Уверенность, нотки превосходства — не более чем возмещение самому себе за минуты отчаяния, за безжалостную отработку каждого номера за кулисами — ему невозможно, немыслимо, нельзя уронить себя.
Опасной твердости такая установка. Негнущееся ломается, высокое падает. Паскаль проповедовал держаться середины. Пастернак писал, что «быть знаменитым некрасиво». Противу себя писали, но утешительно и житейски практично. Александров же хотел сделать открытие. Считал это достойным себя. Знал ли, какова плата за славу? Знал ли, чего это стоит?
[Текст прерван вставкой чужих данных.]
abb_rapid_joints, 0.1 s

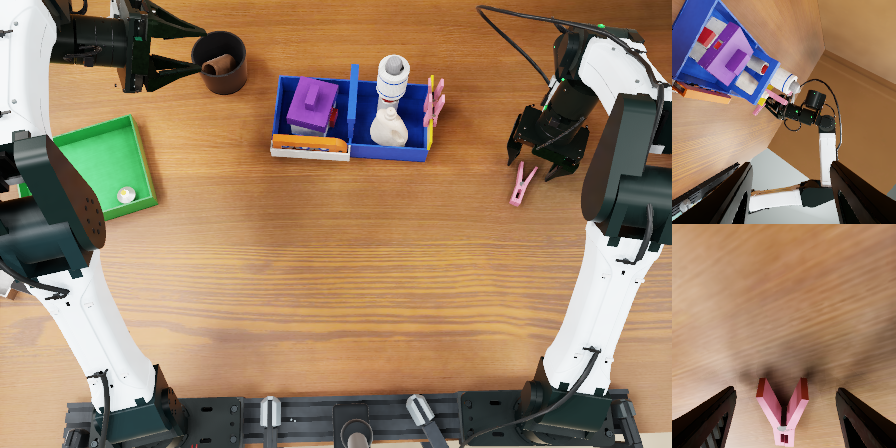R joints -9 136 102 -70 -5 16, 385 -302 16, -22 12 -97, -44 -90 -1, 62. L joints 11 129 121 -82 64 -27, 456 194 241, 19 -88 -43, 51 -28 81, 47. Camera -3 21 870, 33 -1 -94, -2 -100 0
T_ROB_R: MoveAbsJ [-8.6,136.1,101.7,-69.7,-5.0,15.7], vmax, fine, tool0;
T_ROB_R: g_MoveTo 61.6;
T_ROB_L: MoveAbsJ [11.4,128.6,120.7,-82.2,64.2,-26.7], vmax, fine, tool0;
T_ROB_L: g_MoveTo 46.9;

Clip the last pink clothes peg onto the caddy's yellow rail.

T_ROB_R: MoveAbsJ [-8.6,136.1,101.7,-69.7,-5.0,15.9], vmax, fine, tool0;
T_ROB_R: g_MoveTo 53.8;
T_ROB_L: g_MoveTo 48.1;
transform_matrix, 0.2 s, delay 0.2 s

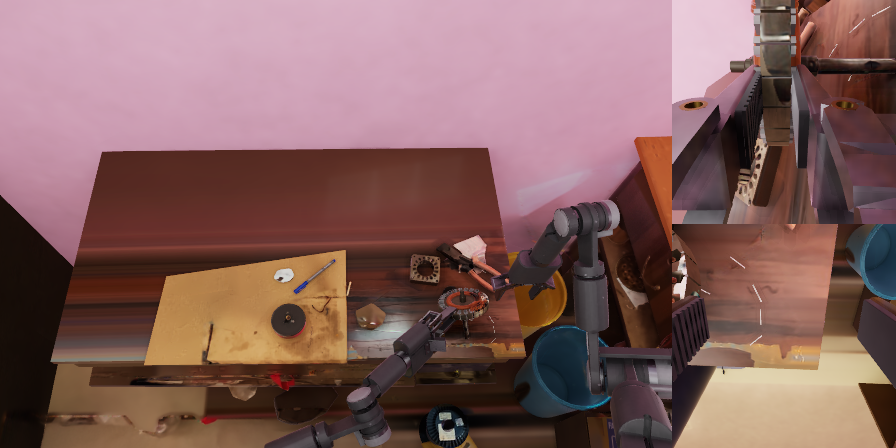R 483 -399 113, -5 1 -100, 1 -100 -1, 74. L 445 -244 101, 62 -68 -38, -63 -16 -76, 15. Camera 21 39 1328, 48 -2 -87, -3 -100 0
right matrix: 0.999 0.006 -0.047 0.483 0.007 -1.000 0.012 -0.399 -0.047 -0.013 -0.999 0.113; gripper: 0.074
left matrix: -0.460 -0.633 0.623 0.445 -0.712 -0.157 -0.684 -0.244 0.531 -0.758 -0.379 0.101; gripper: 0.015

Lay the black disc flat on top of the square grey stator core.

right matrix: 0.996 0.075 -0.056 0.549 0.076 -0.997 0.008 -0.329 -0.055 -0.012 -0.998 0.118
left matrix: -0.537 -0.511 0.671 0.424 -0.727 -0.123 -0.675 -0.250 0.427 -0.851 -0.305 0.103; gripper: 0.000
Жизнь воспитывает нас, зовет и приучает к лучшему, плоды ее воспитания замечательные — нравы облагораживаются, меньше среди людей дикости. Но есть стойкое, коренящееся глубоко и лишь ждущее, чтоб проявиться, взойти, — «и в чужом, неразгаданном, ночном он узнает наследье родовое».
Христиан Гюйгенс, кто «первый из смертных точно измерил время» — он «нашел новый, неизвестный до тех пор способ подвешивания маятников» («Три мемуара по механике»), — писал: «Выдающийся успех изобретения привел к тому, что обычно происходит и что я предвидел: теперь несколько лиц желают быть изобретателями или же претендуют на эту же честь не для себя, но все-таки лучше для одного из своих соотечественников, чем для меня».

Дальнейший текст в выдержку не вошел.